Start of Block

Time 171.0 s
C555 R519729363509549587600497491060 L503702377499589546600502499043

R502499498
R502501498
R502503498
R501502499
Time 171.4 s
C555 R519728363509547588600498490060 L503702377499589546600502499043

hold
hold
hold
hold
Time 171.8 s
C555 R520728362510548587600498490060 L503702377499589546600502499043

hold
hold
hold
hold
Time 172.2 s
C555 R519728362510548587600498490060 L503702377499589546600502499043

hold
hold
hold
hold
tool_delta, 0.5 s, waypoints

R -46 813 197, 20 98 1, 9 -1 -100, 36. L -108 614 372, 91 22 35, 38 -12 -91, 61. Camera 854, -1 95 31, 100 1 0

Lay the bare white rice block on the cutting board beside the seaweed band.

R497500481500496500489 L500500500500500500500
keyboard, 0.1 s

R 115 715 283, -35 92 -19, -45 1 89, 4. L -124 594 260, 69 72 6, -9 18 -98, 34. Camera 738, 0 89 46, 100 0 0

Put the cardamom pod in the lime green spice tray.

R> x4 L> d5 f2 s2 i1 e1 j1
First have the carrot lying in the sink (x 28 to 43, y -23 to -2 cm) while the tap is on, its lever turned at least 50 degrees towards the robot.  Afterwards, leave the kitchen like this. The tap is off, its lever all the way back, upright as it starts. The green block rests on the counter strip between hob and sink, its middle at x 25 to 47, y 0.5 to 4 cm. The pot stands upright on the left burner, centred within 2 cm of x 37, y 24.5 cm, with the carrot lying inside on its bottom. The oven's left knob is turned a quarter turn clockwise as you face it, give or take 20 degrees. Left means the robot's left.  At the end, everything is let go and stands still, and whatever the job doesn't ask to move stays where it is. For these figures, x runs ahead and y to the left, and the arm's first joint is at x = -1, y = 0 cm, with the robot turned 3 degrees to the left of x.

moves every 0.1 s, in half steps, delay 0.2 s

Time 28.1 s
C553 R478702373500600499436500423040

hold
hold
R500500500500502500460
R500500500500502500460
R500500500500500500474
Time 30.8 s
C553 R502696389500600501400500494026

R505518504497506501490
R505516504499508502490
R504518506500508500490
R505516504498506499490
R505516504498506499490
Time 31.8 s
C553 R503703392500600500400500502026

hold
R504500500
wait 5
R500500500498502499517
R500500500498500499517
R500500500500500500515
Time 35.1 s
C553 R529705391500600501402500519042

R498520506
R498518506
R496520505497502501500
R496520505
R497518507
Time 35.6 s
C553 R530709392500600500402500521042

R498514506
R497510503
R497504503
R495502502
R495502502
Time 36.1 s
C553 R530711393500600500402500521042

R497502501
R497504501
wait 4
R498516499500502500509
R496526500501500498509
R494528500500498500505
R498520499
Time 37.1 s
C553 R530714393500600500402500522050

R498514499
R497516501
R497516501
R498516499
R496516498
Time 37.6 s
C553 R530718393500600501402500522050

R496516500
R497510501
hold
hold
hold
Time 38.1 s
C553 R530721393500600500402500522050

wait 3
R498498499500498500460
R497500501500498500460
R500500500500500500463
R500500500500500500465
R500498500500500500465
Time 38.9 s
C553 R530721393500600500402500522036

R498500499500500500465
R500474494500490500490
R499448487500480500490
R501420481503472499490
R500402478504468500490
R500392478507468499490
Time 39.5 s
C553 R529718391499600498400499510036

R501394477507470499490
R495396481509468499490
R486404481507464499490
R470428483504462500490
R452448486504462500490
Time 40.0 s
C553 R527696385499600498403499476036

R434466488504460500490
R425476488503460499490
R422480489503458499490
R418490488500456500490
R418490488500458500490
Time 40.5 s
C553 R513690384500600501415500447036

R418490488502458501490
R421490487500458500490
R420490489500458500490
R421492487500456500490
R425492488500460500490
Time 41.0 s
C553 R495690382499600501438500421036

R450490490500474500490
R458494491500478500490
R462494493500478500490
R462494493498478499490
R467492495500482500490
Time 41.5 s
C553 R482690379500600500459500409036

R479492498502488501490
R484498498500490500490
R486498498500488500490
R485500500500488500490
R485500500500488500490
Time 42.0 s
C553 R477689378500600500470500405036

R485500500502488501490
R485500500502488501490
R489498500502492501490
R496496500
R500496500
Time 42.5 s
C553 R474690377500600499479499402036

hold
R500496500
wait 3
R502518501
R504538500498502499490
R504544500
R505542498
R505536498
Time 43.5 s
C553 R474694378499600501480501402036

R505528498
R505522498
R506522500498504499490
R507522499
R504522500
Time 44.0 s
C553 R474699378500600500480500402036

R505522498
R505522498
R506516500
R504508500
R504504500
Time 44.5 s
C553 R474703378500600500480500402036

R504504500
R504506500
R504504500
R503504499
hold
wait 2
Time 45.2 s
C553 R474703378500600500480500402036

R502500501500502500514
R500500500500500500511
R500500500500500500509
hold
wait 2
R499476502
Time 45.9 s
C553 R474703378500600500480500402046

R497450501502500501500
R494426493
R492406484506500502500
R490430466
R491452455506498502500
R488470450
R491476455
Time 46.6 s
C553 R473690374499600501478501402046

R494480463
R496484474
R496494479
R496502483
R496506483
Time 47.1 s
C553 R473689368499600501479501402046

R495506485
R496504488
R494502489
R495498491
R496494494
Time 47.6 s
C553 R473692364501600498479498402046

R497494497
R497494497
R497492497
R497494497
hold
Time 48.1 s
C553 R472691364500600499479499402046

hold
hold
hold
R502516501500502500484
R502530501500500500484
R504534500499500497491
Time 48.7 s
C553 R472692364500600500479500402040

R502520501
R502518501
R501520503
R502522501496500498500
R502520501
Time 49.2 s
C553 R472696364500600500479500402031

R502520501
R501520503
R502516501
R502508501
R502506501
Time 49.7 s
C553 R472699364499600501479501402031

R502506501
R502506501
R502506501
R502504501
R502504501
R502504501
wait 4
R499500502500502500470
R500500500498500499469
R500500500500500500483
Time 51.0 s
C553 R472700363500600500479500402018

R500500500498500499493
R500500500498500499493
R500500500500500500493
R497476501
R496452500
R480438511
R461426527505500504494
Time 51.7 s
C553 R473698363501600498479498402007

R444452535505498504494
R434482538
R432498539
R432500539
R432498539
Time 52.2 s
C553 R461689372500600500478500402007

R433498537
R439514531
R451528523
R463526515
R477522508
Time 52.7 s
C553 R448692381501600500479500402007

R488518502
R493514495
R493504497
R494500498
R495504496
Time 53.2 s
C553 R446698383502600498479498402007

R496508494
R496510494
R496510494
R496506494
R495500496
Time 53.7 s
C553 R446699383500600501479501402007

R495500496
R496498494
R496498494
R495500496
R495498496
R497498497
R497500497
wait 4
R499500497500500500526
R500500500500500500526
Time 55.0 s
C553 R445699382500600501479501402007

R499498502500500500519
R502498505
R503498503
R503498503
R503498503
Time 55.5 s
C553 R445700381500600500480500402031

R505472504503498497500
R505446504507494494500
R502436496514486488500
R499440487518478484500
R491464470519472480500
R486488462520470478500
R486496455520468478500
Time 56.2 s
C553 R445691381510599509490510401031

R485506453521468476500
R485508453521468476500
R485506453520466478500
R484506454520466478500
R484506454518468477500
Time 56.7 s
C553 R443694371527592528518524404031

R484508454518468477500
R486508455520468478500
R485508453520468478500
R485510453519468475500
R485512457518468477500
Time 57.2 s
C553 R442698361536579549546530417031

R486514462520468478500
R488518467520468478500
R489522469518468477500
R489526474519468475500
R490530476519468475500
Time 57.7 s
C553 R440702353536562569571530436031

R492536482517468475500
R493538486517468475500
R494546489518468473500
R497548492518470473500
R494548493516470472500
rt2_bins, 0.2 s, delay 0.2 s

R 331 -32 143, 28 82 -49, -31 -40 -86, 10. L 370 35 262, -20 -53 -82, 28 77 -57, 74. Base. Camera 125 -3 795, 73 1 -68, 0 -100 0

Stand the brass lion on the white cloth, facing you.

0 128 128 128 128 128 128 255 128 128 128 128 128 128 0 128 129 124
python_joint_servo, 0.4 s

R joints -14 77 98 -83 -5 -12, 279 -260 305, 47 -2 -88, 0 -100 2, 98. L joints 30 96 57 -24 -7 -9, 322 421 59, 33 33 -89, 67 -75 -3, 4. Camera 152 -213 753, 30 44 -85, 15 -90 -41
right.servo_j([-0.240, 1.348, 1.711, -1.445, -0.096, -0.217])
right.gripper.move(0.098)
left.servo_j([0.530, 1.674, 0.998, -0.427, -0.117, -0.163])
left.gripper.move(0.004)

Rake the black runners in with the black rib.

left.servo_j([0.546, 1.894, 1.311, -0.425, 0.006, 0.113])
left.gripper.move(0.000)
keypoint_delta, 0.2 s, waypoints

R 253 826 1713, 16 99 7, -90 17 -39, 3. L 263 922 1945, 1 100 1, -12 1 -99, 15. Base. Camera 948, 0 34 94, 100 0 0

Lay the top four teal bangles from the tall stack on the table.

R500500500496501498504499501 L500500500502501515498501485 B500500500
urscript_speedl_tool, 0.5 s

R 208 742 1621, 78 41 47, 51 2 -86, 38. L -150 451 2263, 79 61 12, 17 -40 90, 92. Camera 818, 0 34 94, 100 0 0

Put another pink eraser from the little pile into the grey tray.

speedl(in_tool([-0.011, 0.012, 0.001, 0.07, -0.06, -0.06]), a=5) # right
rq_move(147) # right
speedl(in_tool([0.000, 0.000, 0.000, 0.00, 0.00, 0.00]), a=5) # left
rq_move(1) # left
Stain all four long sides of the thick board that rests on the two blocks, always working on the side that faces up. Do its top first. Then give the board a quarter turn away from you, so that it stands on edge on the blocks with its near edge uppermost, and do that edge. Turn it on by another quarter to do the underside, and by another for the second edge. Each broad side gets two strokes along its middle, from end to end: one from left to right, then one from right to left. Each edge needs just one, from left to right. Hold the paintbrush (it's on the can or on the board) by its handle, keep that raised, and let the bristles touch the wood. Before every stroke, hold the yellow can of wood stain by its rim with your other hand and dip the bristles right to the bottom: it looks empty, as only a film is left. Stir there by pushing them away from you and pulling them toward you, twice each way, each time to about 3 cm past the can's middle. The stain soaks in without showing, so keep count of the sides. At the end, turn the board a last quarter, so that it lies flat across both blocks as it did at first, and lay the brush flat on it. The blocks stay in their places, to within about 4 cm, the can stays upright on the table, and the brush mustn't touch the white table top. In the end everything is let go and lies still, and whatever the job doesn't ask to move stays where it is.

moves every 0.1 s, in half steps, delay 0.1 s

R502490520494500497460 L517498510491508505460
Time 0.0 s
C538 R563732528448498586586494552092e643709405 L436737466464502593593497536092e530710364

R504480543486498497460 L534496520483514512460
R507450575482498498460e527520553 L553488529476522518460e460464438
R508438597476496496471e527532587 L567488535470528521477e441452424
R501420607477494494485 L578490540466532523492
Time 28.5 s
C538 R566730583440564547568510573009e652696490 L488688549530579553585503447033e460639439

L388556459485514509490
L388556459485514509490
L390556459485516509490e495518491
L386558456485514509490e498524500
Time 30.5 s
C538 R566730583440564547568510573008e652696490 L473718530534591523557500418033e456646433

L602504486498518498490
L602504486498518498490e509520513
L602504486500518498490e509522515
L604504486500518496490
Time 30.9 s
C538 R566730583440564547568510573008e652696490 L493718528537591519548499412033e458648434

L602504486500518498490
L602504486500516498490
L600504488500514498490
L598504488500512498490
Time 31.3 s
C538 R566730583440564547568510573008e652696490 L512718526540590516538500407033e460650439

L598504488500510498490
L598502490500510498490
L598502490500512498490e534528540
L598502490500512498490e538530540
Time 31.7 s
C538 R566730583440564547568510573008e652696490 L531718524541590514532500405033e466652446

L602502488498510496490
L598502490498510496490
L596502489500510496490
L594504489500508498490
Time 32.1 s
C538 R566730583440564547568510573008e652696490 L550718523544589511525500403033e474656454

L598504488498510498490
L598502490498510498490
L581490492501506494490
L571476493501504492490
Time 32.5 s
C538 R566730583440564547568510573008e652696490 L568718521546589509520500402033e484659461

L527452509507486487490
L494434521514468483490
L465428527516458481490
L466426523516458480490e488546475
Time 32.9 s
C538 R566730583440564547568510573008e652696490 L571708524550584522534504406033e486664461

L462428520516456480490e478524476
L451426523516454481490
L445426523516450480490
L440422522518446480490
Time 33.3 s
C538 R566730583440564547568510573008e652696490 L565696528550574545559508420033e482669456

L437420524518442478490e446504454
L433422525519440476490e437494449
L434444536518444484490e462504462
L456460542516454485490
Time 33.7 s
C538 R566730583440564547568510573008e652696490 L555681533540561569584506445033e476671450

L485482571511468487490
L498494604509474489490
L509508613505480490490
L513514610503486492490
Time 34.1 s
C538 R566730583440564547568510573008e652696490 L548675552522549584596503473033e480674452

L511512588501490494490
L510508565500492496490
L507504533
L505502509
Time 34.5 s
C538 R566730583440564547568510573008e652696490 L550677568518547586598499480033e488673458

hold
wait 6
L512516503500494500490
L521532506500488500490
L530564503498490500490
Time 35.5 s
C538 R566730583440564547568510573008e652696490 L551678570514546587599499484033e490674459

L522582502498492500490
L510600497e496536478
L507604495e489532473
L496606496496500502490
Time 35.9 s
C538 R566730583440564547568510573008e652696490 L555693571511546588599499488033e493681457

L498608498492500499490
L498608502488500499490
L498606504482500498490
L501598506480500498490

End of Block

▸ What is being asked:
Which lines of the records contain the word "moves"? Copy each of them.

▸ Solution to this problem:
moves every 0.1 s, in half steps, delay 0.2 s
moves every 0.1 s, in half steps, delay 0.1 s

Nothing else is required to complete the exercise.